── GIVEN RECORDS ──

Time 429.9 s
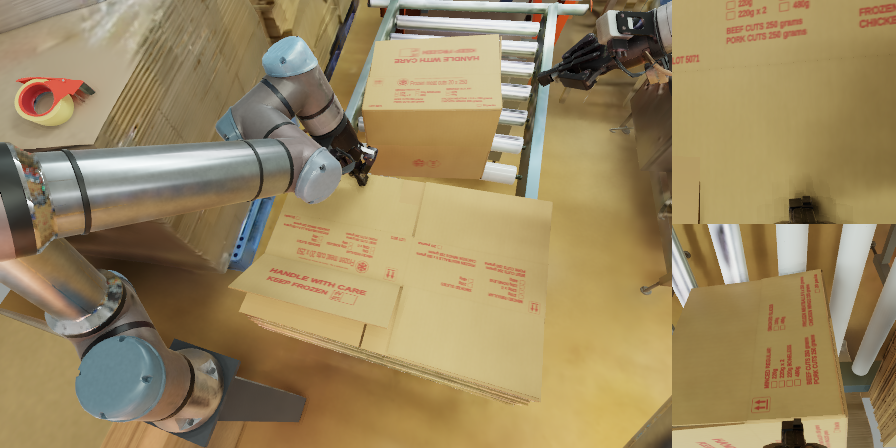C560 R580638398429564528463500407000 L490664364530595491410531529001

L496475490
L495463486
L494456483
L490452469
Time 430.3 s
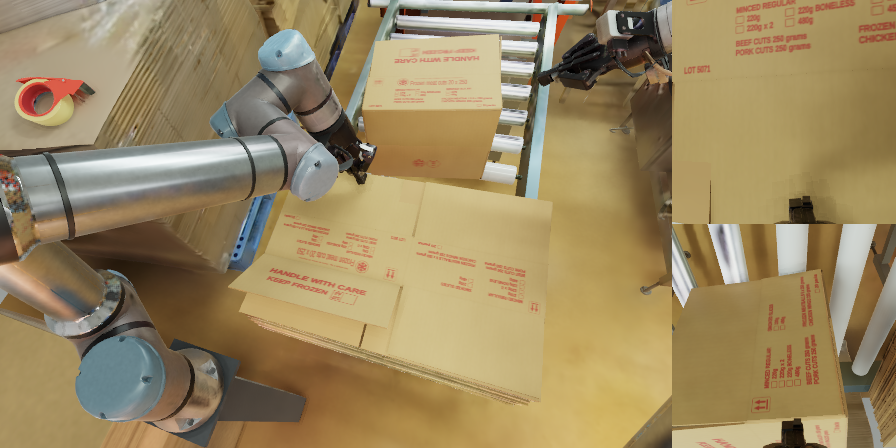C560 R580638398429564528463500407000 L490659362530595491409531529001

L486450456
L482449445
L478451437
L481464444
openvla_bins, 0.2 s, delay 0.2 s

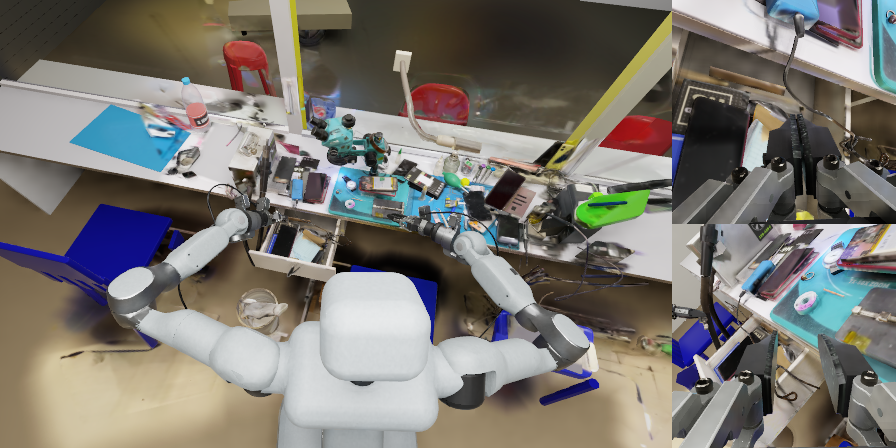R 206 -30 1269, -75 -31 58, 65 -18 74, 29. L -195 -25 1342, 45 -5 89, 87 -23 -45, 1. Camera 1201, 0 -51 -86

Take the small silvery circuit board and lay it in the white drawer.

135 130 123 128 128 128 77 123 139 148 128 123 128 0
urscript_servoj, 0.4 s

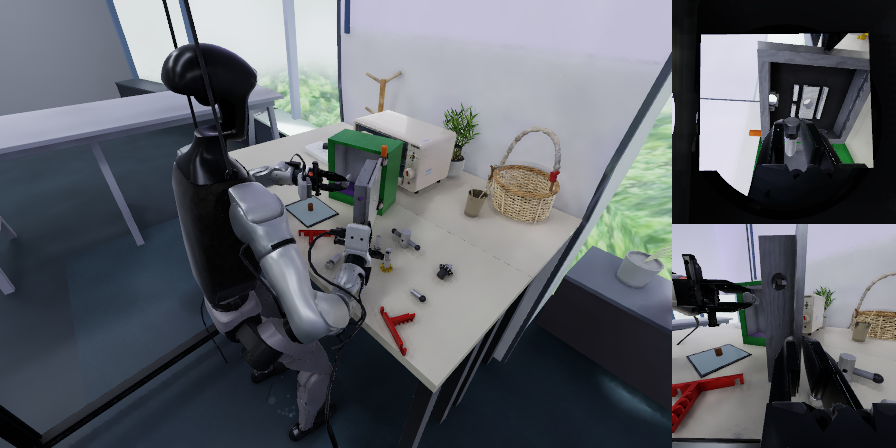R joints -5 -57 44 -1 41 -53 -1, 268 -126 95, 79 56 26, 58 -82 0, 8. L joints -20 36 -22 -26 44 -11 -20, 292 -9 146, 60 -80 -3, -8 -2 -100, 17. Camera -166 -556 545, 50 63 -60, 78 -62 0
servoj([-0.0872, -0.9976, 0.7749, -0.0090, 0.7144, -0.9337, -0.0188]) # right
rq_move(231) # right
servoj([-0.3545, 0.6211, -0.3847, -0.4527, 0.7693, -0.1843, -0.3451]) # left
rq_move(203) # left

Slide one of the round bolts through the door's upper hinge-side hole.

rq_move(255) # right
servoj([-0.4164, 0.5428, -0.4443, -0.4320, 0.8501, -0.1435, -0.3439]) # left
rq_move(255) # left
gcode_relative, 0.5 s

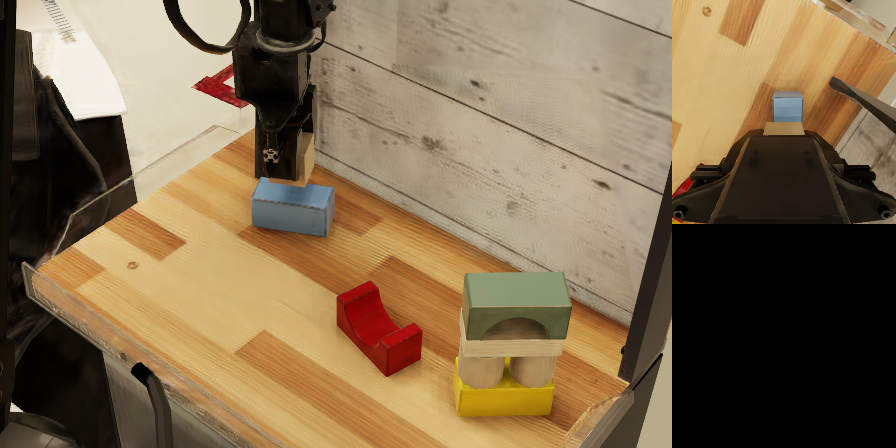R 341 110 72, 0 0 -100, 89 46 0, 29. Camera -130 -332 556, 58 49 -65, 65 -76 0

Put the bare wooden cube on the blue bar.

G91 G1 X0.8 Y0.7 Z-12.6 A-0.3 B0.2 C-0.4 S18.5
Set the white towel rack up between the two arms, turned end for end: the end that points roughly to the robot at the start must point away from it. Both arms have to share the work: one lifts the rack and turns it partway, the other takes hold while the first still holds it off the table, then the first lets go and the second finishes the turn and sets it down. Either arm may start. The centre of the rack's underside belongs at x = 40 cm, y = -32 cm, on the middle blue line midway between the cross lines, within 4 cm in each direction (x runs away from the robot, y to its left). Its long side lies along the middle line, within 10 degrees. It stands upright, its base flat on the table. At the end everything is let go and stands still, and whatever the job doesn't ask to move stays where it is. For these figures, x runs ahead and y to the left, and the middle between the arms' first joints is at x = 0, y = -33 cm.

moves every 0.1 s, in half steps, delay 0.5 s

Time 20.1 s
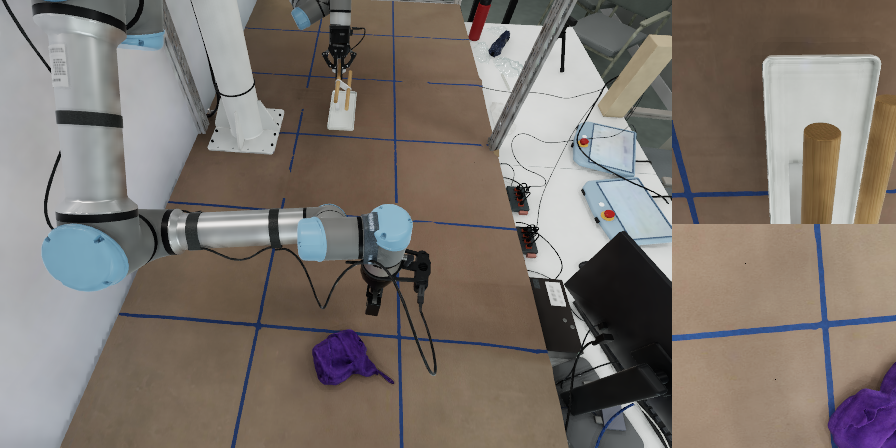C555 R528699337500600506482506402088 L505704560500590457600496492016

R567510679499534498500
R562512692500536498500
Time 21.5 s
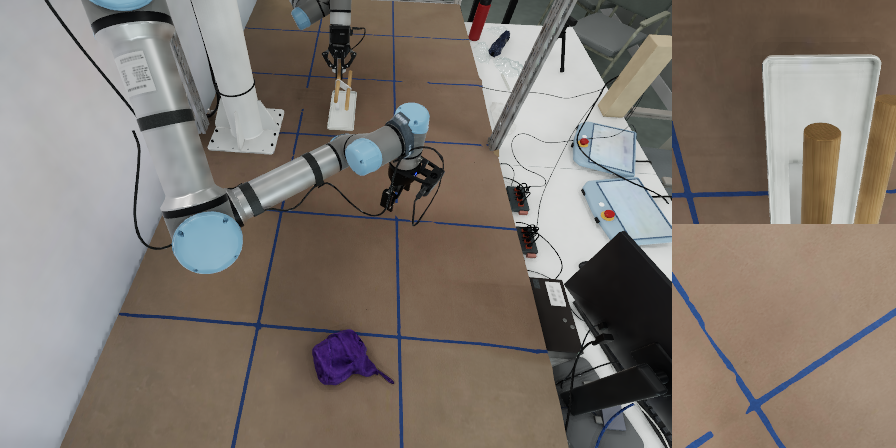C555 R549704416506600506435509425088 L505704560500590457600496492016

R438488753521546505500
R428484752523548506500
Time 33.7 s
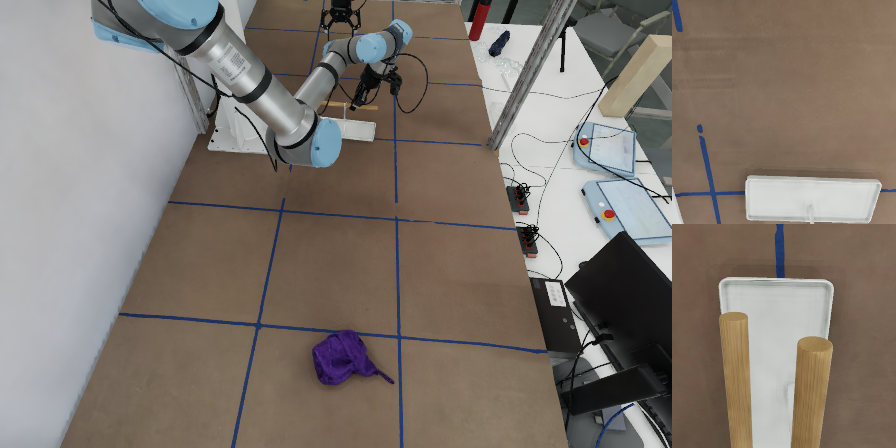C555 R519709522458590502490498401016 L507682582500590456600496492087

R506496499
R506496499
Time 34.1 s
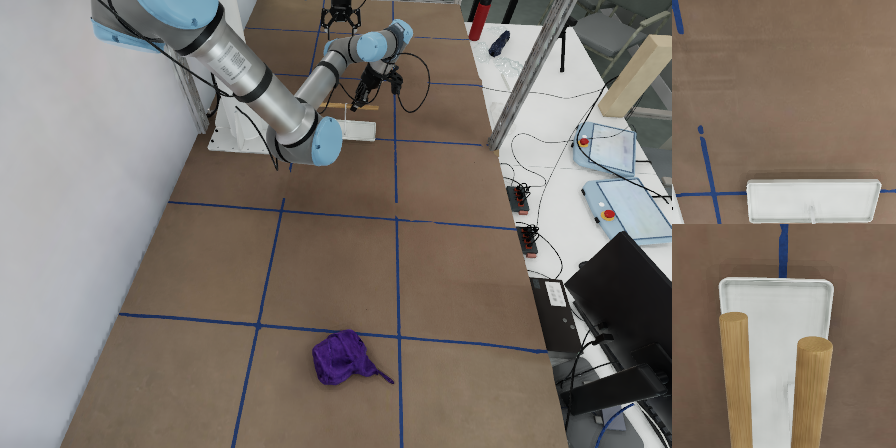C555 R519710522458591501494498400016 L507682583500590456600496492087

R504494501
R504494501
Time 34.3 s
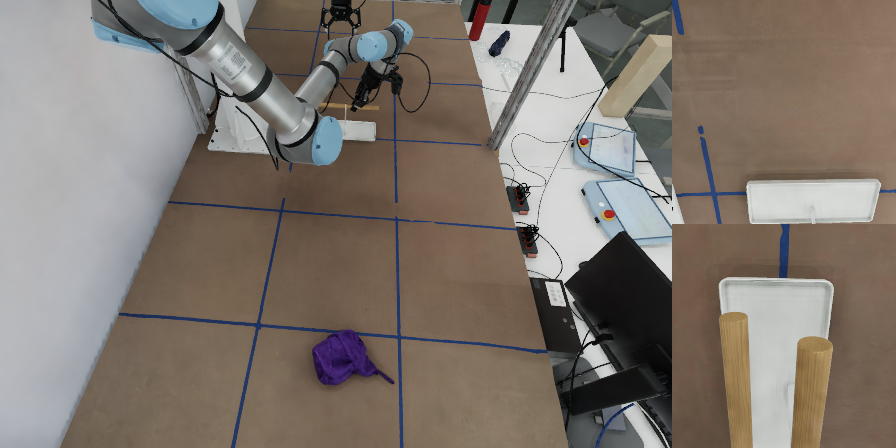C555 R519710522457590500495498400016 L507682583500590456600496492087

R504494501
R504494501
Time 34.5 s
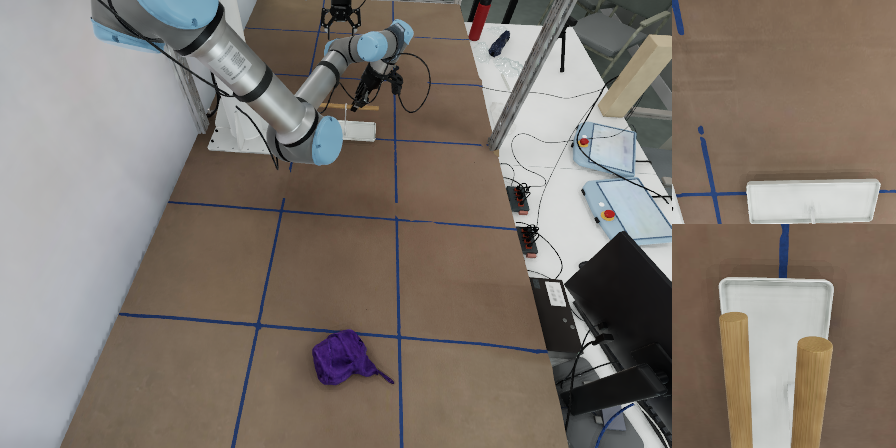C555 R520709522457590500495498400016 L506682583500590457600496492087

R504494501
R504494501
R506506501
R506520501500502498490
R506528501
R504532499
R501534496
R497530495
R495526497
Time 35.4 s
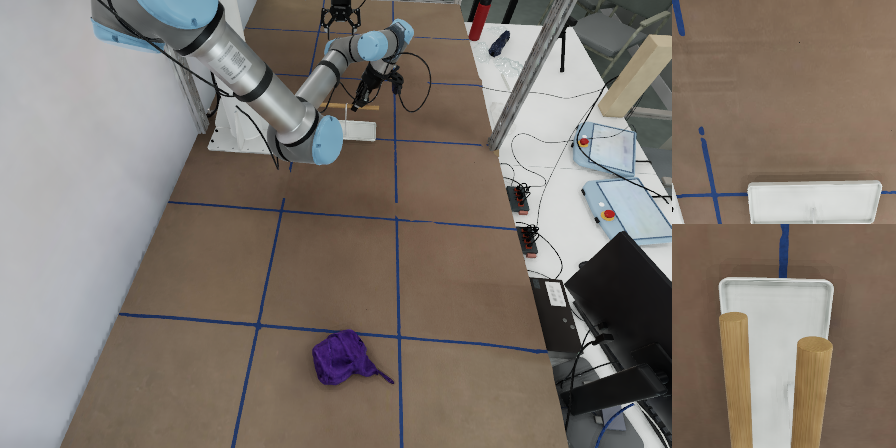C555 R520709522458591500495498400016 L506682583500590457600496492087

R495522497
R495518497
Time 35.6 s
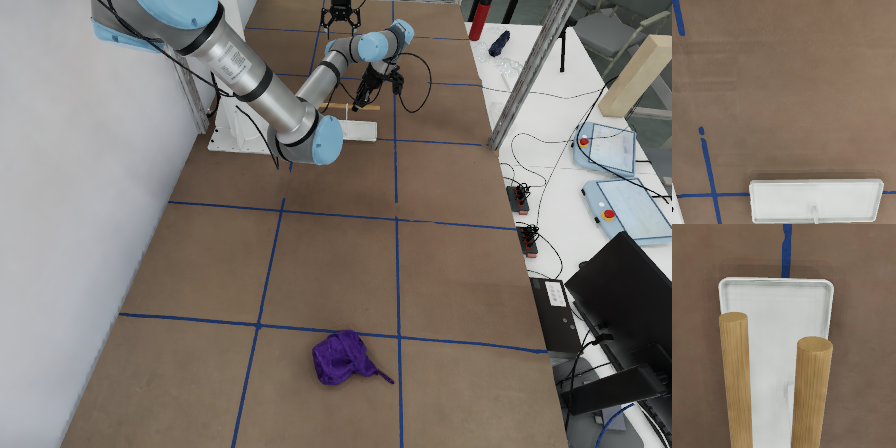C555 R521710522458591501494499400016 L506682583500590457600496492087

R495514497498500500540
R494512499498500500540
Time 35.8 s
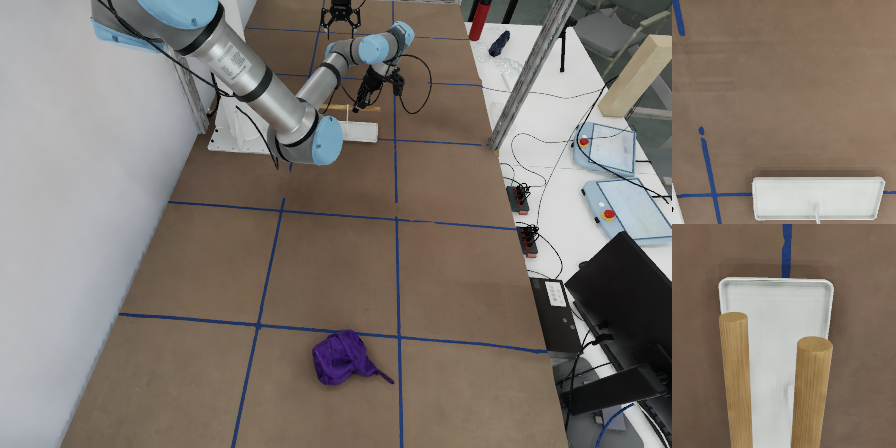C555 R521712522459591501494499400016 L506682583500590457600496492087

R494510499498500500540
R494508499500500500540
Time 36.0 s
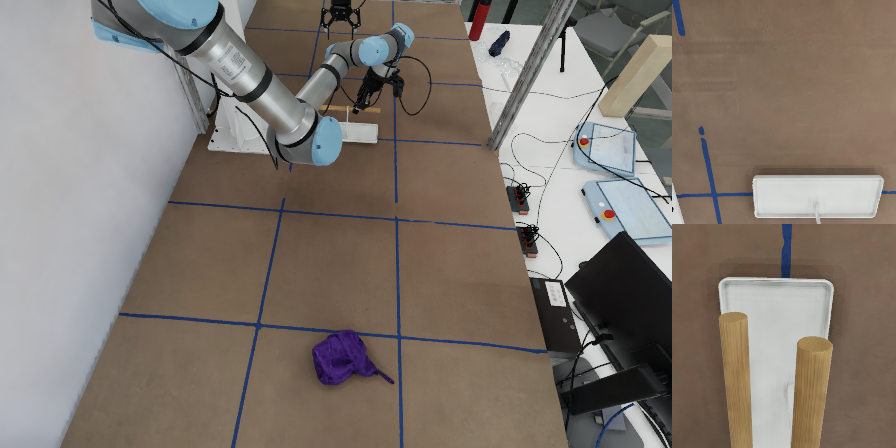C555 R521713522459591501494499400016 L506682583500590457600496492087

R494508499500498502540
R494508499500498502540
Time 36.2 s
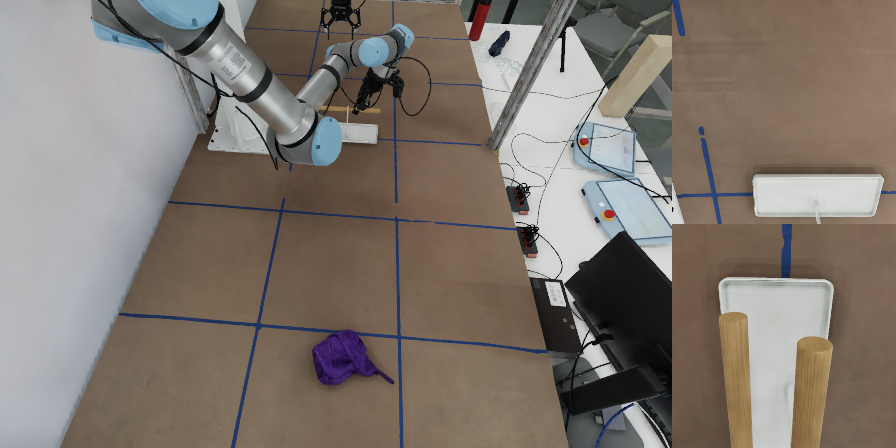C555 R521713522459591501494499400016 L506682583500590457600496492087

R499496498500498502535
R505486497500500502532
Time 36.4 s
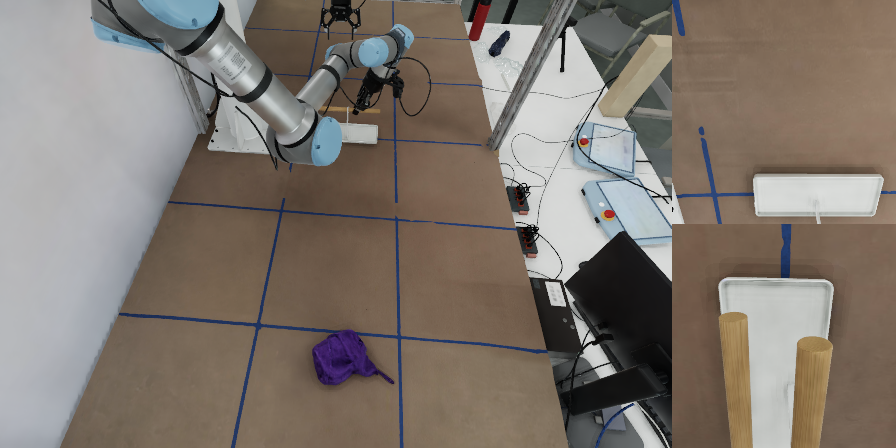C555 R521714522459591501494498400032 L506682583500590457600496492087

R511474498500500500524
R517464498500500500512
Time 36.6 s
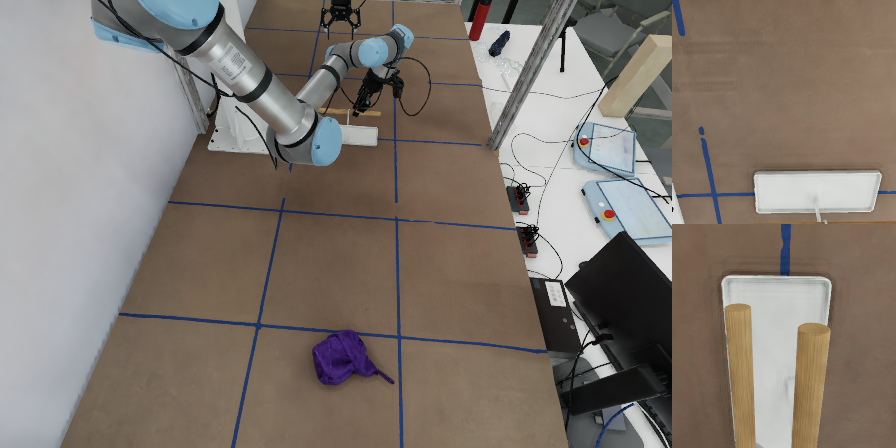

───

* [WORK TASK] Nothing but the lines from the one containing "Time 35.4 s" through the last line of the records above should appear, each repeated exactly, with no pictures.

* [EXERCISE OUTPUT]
Time 35.4 s
C555 R520709522458591500495498400016 L506682583500590457600496492087

R495522497
R495518497
Time 35.6 s
C555 R521710522458591501494499400016 L506682583500590457600496492087

R495514497498500500540
R494512499498500500540
Time 35.8 s
C555 R521712522459591501494499400016 L506682583500590457600496492087

R494510499498500500540
R494508499500500500540
Time 36.0 s
C555 R521713522459591501494499400016 L506682583500590457600496492087

R494508499500498502540
R494508499500498502540
Time 36.2 s
C555 R521713522459591501494499400016 L506682583500590457600496492087

R499496498500498502535
R505486497500500502532
Time 36.4 s
C555 R521714522459591501494498400032 L506682583500590457600496492087

R511474498500500500524
R517464498500500500512
Time 36.6 s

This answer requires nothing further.